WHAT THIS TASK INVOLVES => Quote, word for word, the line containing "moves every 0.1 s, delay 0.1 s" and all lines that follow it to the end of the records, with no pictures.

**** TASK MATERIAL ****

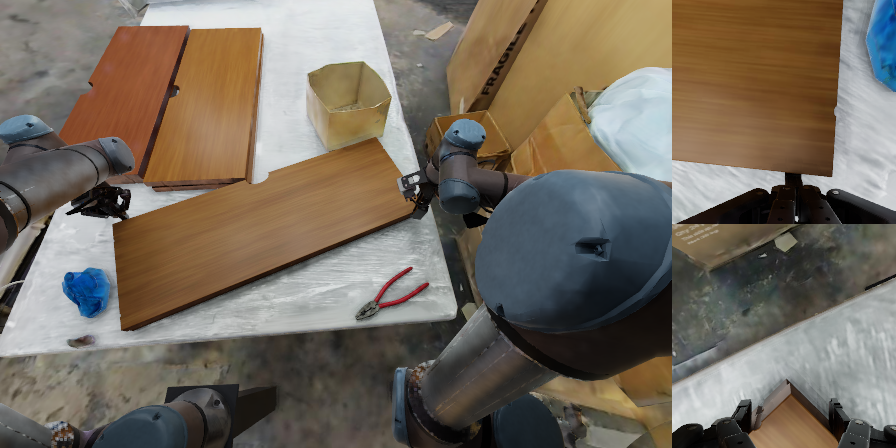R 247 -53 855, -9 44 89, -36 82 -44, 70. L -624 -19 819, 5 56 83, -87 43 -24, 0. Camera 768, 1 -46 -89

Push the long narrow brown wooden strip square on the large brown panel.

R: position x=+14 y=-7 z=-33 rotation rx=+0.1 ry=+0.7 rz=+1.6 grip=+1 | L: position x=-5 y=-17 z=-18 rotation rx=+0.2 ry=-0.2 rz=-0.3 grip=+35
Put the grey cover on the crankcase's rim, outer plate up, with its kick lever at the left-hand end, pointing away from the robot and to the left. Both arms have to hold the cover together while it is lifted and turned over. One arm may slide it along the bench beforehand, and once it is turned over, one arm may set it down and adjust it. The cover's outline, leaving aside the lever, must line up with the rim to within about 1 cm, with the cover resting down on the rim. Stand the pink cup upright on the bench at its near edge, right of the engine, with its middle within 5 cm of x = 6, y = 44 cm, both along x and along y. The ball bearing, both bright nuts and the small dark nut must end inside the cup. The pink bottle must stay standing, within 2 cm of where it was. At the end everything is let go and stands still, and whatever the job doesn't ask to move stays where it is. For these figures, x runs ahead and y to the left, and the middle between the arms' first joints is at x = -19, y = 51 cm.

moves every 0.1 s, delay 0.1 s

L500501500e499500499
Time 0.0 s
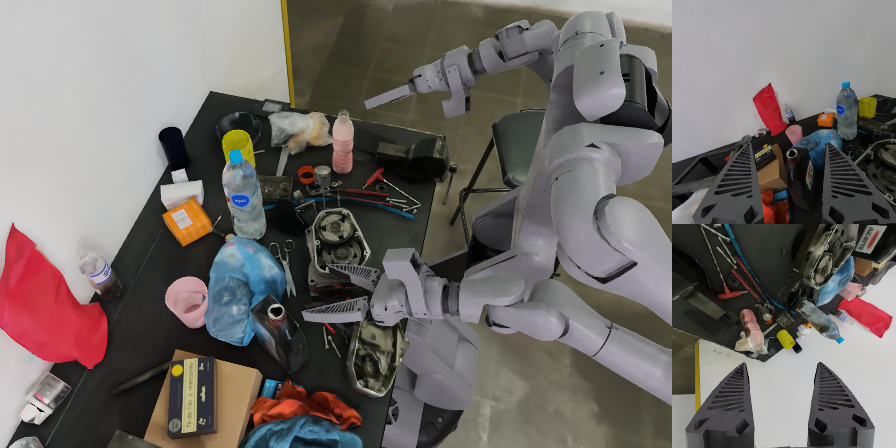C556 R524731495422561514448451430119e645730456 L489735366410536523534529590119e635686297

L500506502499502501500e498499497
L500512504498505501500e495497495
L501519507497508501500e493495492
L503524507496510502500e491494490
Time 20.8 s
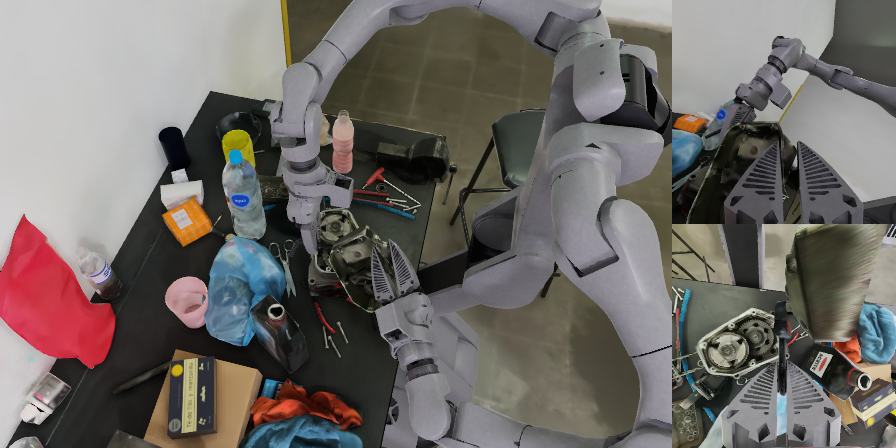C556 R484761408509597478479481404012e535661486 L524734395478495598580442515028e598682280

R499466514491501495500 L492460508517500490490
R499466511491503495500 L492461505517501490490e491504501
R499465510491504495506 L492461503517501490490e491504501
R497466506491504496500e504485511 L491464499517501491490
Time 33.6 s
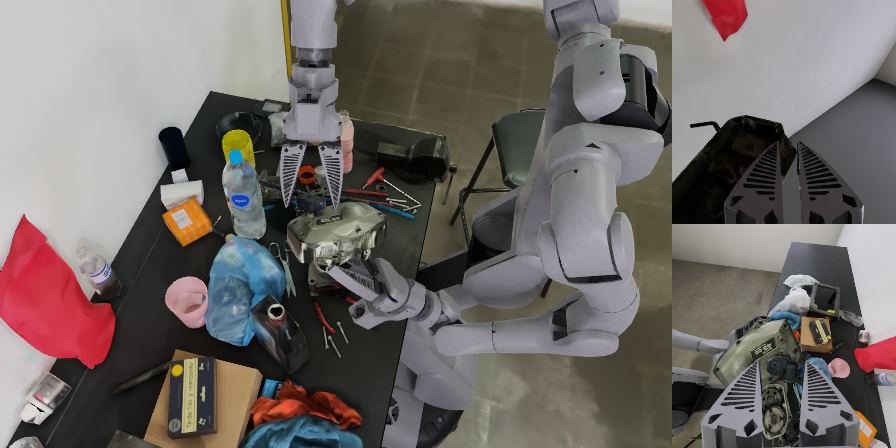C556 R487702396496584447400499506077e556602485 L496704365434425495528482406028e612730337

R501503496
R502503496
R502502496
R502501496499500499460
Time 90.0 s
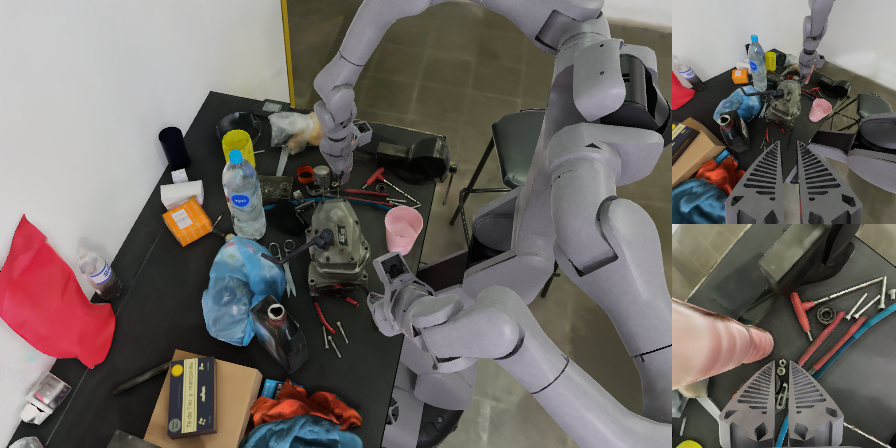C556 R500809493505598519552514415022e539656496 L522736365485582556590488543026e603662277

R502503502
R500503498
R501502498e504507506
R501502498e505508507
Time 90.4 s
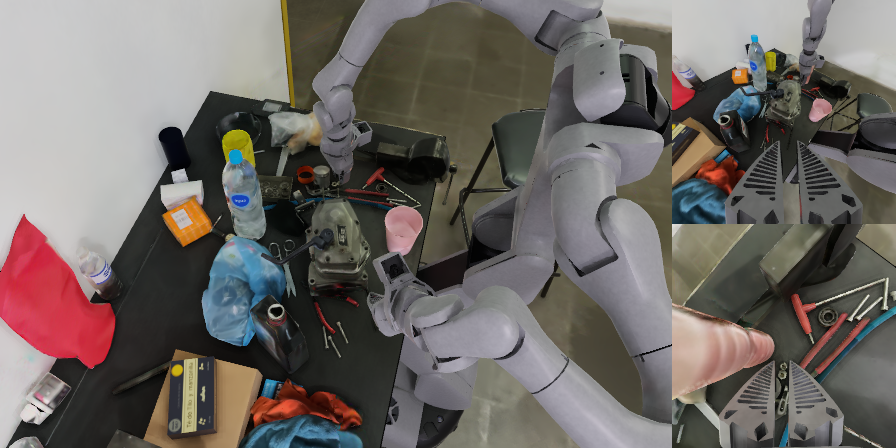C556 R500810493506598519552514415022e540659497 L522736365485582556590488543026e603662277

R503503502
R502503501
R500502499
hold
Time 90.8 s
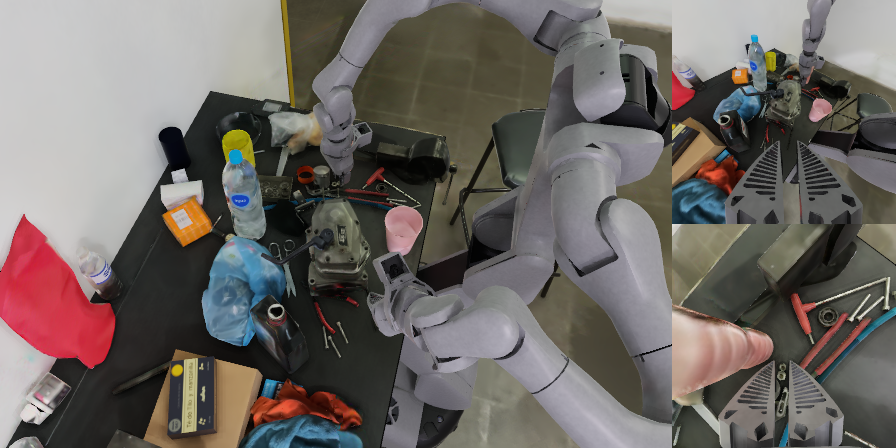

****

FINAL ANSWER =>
moves every 0.1 s, delay 0.1 s

L500501500e499500499
Time 0.0 s
C556 R524731495422561514448451430119e645730456 L489735366410536523534529590119e635686297

L500506502499502501500e498499497
L500512504498505501500e495497495
L501519507497508501500e493495492
L503524507496510502500e491494490
Time 20.8 s
C556 R484761408509597478479481404012e535661486 L524734395478495598580442515028e598682280

R499466514491501495500 L492460508517500490490
R499466511491503495500 L492461505517501490490e491504501
R499465510491504495506 L492461503517501490490e491504501
R497466506491504496500e504485511 L491464499517501491490
Time 33.6 s
C556 R487702396496584447400499506077e556602485 L496704365434425495528482406028e612730337

R501503496
R502503496
R502502496
R502501496499500499460
Time 90.0 s
C556 R500809493505598519552514415022e539656496 L522736365485582556590488543026e603662277

R502503502
R500503498
R501502498e504507506
R501502498e505508507
Time 90.4 s
C556 R500810493506598519552514415022e540659497 L522736365485582556590488543026e603662277

R503503502
R502503501
R500502499
hold
Time 90.8 s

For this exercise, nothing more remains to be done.